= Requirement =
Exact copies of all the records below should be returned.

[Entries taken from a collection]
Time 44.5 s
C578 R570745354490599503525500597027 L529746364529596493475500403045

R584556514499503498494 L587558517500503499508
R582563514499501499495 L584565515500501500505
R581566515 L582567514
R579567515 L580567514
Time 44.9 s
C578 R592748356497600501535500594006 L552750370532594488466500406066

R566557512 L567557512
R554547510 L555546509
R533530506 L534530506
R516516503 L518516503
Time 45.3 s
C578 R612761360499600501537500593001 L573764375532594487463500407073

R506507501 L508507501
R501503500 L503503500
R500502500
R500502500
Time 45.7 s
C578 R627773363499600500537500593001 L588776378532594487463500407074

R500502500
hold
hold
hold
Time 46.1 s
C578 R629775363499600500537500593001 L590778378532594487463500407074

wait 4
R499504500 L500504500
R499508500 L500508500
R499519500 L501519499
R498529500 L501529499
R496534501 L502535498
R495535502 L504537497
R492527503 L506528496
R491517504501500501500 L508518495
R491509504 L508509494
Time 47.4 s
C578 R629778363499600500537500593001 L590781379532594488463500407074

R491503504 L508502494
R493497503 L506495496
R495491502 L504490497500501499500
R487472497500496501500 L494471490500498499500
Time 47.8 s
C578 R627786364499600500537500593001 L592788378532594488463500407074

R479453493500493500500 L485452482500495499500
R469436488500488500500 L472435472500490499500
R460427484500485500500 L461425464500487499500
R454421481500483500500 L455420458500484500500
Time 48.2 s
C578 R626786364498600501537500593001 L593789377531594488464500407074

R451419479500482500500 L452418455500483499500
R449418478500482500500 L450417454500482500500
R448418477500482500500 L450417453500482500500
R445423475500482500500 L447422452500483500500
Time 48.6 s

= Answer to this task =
Time 44.5 s
C578 R570745354490599503525500597027 L529746364529596493475500403045

R584556514499503498494 L587558517500503499508
R582563514499501499495 L584565515500501500505
R581566515 L582567514
R579567515 L580567514
Time 44.9 s
C578 R592748356497600501535500594006 L552750370532594488466500406066

R566557512 L567557512
R554547510 L555546509
R533530506 L534530506
R516516503 L518516503
Time 45.3 s
C578 R612761360499600501537500593001 L573764375532594487463500407073

R506507501 L508507501
R501503500 L503503500
R500502500
R500502500
Time 45.7 s
C578 R627773363499600500537500593001 L588776378532594487463500407074

R500502500
hold
hold
hold
Time 46.1 s
C578 R629775363499600500537500593001 L590778378532594487463500407074

wait 4
R499504500 L500504500
R499508500 L500508500
R499519500 L501519499
R498529500 L501529499
R496534501 L502535498
R495535502 L504537497
R492527503 L506528496
R491517504501500501500 L508518495
R491509504 L508509494
Time 47.4 s
C578 R629778363499600500537500593001 L590781379532594488463500407074

R491503504 L508502494
R493497503 L506495496
R495491502 L504490497500501499500
R487472497500496501500 L494471490500498499500
Time 47.8 s
C578 R627786364499600500537500593001 L592788378532594488463500407074

R479453493500493500500 L485452482500495499500
R469436488500488500500 L472435472500490499500
R460427484500485500500 L461425464500487499500
R454421481500483500500 L455420458500484500500
Time 48.2 s
C578 R626786364498600501537500593001 L593789377531594488464500407074

R451419479500482500500 L452418455500483499500
R449418478500482500500 L450417454500482500500
R448418477500482500500 L450417453500482500500
R445423475500482500500 L447422452500483500500
Time 48.6 s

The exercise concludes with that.